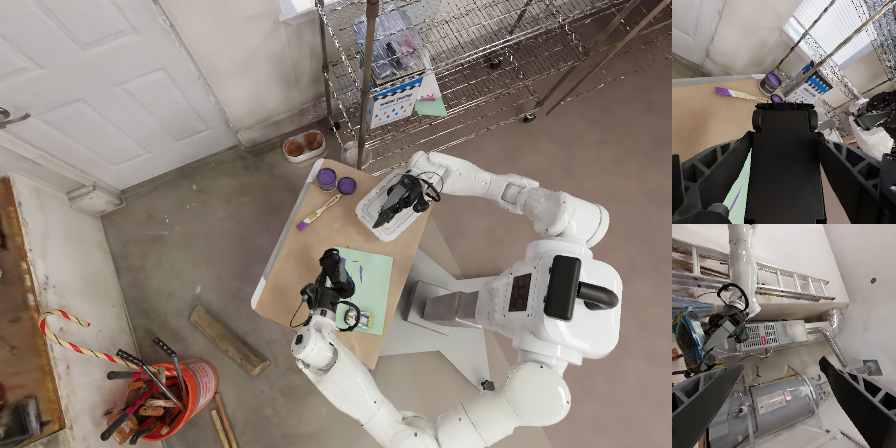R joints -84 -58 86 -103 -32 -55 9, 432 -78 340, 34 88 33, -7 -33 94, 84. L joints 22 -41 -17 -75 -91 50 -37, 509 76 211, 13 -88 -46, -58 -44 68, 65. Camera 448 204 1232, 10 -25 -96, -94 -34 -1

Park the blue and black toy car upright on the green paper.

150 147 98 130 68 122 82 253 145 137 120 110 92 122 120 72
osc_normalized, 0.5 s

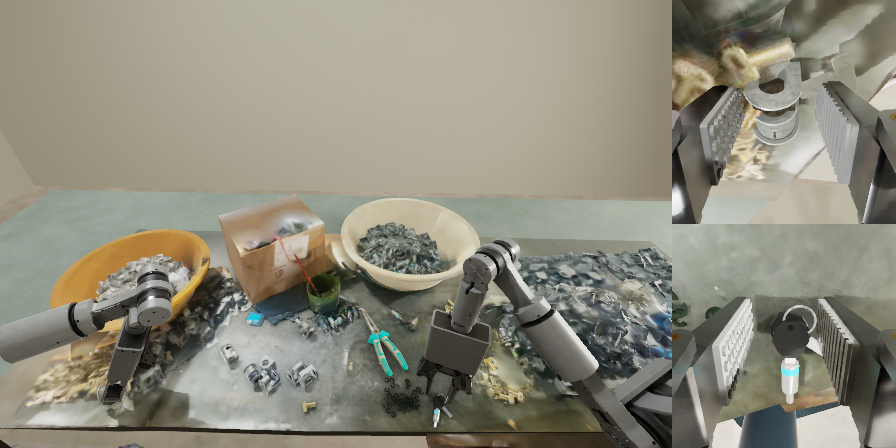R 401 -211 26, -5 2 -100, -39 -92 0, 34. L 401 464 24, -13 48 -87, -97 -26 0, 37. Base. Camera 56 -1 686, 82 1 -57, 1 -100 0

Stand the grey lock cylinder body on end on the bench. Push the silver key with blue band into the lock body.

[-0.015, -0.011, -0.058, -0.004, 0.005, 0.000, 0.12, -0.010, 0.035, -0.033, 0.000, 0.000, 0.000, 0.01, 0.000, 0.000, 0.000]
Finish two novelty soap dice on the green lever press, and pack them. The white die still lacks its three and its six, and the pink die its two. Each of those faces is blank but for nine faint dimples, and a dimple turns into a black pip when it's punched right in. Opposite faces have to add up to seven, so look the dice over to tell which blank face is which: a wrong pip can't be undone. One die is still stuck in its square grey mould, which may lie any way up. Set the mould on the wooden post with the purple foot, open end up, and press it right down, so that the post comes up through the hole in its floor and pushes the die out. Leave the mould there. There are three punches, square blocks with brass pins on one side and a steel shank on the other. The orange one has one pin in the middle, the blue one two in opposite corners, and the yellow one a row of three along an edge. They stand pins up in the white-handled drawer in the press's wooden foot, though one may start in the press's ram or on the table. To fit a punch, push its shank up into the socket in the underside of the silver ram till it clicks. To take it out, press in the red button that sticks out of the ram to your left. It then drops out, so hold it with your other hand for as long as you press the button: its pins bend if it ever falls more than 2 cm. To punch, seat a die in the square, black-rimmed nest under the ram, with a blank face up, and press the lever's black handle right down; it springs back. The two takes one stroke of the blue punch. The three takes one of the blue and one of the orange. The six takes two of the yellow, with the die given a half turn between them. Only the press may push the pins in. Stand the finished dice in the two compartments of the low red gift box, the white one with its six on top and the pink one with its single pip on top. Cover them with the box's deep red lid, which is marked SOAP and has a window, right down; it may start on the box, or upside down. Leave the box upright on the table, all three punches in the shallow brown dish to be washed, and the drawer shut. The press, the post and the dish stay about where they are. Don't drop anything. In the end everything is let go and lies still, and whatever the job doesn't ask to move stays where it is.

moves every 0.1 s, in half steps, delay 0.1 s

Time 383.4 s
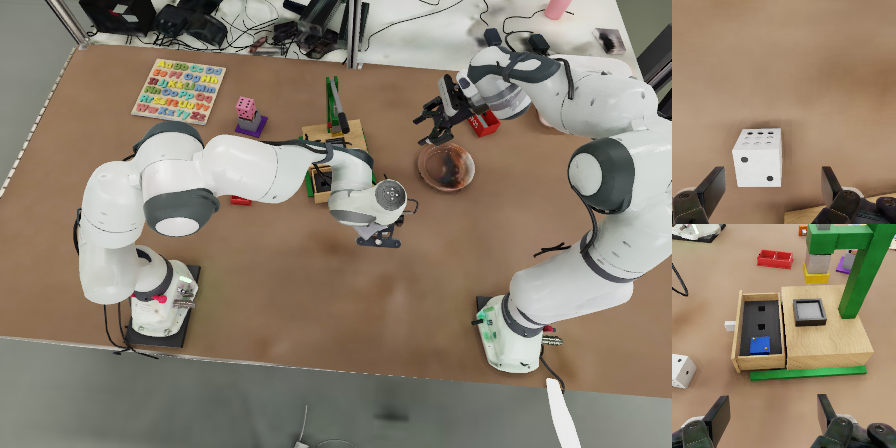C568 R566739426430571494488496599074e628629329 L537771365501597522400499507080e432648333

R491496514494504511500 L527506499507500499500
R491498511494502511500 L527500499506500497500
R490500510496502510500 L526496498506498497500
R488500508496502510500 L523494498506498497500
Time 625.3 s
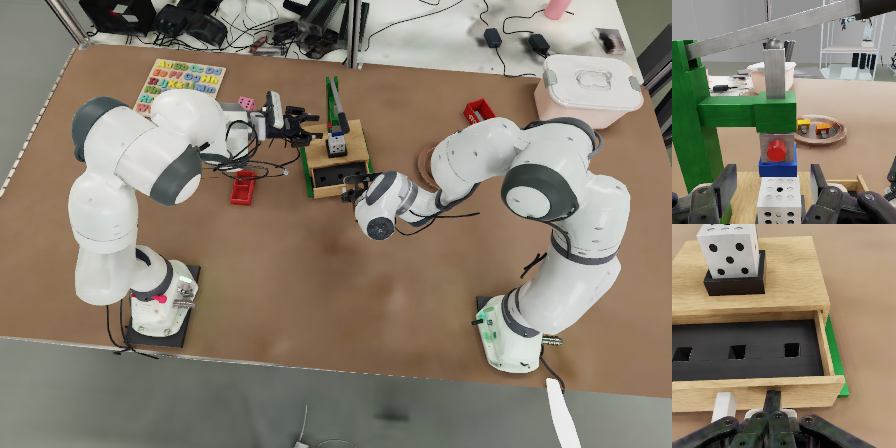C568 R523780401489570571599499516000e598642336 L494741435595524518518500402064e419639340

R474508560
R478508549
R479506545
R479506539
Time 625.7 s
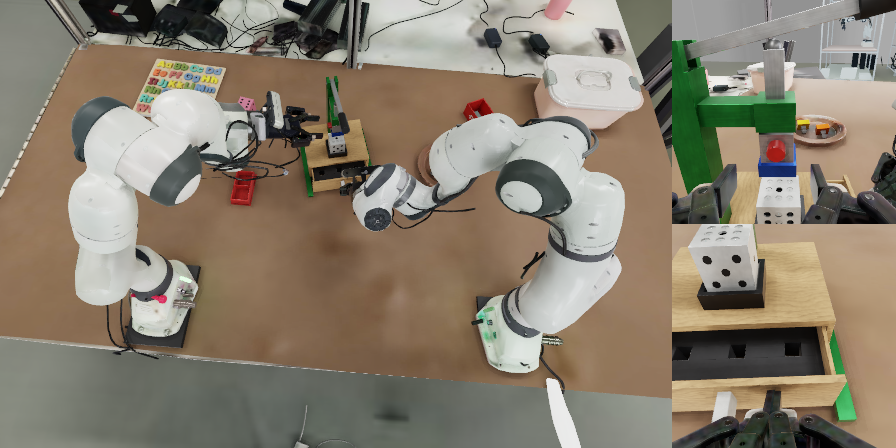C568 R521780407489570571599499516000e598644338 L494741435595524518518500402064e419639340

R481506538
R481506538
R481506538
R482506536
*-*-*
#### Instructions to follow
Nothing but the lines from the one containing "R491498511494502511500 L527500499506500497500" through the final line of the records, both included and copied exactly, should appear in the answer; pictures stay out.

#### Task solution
R491498511494502511500 L527500499506500497500
R490500510496502510500 L526496498506498497500
R488500508496502510500 L523494498506498497500
Time 625.3 s
C568 R523780401489570571599499516000e598642336 L494741435595524518518500402064e419639340

R474508560
R478508549
R479506545
R479506539
Time 625.7 s
C568 R521780407489570571599499516000e598644338 L494741435595524518518500402064e419639340

R481506538
R481506538
R481506538
R482506536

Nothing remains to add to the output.